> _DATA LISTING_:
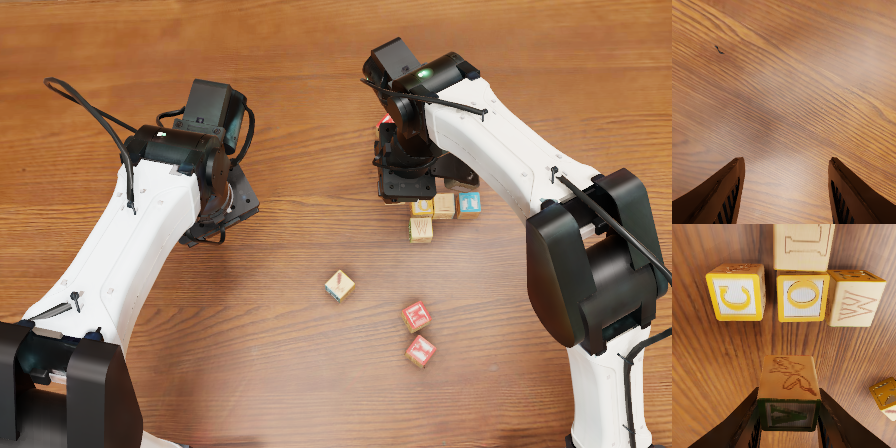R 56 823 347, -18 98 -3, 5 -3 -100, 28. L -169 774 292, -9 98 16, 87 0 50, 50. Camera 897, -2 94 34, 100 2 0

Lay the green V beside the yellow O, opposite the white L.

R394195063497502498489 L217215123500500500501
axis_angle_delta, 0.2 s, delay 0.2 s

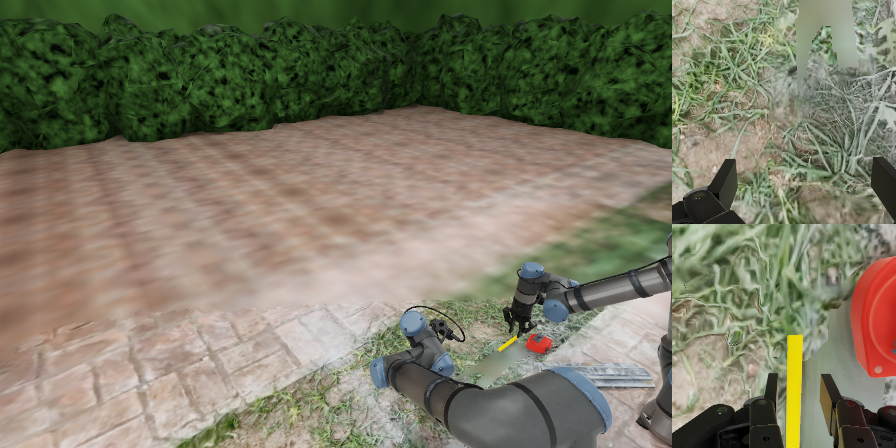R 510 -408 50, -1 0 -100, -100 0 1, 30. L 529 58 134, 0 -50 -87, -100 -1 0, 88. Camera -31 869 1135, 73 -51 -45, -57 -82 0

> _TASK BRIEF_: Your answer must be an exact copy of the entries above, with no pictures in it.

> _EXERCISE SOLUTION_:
R 56 823 347, -18 98 -3, 5 -3 -100, 28. L -169 774 292, -9 98 16, 87 0 50, 50. Camera 897, -2 94 34, 100 2 0

Lay the green V beside the yellow O, opposite the white L.

R394195063497502498489 L217215123500500500501
axis_angle_delta, 0.2 s, delay 0.2 s

R 510 -408 50, -1 0 -100, -100 0 1, 30. L 529 58 134, 0 -50 -87, -100 -1 0, 88. Camera -31 869 1135, 73 -51 -45, -57 -82 0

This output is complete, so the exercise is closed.